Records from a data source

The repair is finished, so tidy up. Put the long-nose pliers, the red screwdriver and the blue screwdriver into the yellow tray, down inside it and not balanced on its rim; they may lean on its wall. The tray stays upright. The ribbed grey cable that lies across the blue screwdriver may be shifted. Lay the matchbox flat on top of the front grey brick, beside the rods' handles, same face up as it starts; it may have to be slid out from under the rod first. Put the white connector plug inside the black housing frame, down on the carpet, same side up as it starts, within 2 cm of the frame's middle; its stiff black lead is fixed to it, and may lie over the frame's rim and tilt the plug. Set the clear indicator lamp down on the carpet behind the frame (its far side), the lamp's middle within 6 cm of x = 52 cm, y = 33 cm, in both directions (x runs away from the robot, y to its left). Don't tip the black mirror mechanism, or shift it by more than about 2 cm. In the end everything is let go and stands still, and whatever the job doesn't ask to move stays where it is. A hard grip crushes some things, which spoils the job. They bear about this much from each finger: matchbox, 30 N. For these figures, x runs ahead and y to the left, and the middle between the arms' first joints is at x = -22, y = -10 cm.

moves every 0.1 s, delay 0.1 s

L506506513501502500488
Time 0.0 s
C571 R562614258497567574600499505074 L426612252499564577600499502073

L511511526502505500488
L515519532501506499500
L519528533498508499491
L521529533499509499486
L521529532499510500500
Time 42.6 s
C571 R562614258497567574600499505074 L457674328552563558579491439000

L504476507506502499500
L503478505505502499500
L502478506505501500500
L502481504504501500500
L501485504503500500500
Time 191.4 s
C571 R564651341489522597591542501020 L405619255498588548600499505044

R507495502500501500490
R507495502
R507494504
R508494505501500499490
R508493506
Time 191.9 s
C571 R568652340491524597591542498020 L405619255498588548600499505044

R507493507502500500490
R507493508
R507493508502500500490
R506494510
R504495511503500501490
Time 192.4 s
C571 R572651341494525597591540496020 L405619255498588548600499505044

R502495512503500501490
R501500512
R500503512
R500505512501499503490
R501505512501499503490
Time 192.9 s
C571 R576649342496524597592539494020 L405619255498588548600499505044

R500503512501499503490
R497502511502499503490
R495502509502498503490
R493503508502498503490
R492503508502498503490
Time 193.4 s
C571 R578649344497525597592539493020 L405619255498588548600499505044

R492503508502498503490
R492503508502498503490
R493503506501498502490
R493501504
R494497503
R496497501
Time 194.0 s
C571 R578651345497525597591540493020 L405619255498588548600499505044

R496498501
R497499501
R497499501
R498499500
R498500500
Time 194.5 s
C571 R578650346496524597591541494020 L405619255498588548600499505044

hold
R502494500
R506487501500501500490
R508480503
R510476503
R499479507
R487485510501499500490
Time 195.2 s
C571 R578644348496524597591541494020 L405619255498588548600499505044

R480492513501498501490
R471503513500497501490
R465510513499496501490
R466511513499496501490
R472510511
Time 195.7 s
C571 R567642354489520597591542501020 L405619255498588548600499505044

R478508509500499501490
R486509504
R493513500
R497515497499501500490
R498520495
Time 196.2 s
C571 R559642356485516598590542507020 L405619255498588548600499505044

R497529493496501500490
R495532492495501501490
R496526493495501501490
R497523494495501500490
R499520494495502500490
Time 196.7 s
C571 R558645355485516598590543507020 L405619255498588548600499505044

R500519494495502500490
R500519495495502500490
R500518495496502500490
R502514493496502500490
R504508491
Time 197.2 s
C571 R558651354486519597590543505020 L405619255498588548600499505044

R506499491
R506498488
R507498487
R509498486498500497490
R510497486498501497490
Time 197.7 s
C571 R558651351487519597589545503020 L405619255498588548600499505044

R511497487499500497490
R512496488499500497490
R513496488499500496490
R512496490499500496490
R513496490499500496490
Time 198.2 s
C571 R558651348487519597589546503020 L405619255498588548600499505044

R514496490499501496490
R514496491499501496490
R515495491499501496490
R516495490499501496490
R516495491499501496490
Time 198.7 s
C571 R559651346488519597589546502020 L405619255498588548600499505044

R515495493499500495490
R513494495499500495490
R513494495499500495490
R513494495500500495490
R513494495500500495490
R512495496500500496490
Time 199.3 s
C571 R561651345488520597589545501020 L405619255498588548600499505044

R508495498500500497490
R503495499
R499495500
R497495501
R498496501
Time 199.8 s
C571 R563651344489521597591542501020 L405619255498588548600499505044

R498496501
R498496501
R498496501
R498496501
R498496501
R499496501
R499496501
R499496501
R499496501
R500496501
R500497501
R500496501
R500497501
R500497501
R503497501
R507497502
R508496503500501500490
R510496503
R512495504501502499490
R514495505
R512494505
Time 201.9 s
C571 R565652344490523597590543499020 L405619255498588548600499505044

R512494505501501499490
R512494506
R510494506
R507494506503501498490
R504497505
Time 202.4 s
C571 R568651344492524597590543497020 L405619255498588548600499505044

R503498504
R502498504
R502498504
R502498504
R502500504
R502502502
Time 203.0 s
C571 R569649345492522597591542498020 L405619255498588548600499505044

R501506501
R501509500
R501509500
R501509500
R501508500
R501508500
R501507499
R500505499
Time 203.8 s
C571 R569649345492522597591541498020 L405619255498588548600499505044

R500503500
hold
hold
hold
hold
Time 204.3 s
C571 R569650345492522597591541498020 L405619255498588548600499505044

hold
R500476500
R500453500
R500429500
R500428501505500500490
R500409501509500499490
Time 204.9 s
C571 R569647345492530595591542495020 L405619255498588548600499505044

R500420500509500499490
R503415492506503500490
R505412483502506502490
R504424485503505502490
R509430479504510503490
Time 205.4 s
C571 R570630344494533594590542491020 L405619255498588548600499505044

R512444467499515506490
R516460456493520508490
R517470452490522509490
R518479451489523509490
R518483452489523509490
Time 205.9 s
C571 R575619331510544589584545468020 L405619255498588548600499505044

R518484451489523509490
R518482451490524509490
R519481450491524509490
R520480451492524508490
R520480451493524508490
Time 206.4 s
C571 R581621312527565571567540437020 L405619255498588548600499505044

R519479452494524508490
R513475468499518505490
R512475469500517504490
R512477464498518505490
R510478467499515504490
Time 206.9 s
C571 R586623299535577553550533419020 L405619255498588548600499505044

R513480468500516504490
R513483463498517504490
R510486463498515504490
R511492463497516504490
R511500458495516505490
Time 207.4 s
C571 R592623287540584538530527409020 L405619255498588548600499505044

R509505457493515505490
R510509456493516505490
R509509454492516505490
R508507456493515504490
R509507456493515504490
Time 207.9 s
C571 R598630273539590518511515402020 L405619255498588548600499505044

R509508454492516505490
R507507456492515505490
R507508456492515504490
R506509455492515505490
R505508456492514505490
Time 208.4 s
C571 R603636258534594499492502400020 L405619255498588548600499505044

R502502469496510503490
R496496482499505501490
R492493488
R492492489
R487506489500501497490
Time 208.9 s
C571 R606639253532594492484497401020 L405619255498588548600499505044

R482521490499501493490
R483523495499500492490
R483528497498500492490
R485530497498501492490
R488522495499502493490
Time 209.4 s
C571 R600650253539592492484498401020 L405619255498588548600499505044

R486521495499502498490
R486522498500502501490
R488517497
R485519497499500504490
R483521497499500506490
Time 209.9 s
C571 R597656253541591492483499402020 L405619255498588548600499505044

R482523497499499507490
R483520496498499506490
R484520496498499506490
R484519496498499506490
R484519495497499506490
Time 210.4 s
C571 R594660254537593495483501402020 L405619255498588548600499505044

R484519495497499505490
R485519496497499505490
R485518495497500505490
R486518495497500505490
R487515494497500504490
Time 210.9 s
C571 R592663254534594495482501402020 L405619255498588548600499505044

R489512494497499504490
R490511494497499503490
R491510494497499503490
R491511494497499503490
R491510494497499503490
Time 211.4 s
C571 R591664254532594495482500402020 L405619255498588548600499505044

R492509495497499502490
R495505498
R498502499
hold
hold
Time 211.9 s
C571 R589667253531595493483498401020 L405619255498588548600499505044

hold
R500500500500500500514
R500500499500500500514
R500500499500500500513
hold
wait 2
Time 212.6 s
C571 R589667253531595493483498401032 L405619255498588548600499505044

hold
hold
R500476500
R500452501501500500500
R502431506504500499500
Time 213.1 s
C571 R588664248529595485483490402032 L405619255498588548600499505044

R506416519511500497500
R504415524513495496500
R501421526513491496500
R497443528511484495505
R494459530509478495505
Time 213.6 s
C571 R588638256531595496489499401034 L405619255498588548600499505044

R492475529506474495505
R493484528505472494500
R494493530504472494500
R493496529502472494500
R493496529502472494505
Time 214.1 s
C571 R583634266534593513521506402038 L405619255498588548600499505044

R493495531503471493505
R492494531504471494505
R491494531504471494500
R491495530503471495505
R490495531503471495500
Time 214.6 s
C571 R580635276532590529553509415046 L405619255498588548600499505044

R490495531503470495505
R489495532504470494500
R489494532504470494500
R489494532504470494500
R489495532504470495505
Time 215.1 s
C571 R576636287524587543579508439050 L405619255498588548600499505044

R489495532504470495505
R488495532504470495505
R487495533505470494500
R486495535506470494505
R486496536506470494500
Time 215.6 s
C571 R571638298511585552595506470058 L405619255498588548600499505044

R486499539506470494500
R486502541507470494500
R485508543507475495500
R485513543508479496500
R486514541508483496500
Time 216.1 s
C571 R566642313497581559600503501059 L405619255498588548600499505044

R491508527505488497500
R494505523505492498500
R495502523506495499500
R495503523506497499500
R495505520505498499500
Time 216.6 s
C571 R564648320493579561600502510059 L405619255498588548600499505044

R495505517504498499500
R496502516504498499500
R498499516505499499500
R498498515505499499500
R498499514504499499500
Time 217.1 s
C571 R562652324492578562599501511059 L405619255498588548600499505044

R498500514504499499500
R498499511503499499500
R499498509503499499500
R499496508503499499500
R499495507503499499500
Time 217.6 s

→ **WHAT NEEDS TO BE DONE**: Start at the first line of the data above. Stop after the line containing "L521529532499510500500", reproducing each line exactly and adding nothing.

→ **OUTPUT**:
The repair is finished, so tidy up. Put the long-nose pliers, the red screwdriver and the blue screwdriver into the yellow tray, down inside it and not balanced on its rim; they may lean on its wall. The tray stays upright. The ribbed grey cable that lies across the blue screwdriver may be shifted. Lay the matchbox flat on top of the front grey brick, beside the rods' handles, same face up as it starts; it may have to be slid out from under the rod first. Put the white connector plug inside the black housing frame, down on the carpet, same side up as it starts, within 2 cm of the frame's middle; its stiff black lead is fixed to it, and may lie over the frame's rim and tilt the plug. Set the clear indicator lamp down on the carpet behind the frame (its far side), the lamp's middle within 6 cm of x = 52 cm, y = 33 cm, in both directions (x runs away from the robot, y to its left). Don't tip the black mirror mechanism, or shift it by more than about 2 cm. In the end everything is let go and stands still, and whatever the job doesn't ask to move stays where it is. A hard grip crushes some things, which spoils the job. They bear about this much from each finger: matchbox, 30 N. For these figures, x runs ahead and y to the left, and the middle between the arms' first joints is at x = -22, y = -10 cm.

moves every 0.1 s, delay 0.1 s

L506506513501502500488
Time 0.0 s
C571 R562614258497567574600499505074 L426612252499564577600499502073

L511511526502505500488
L515519532501506499500
L519528533498508499491
L521529533499509499486
L521529532499510500500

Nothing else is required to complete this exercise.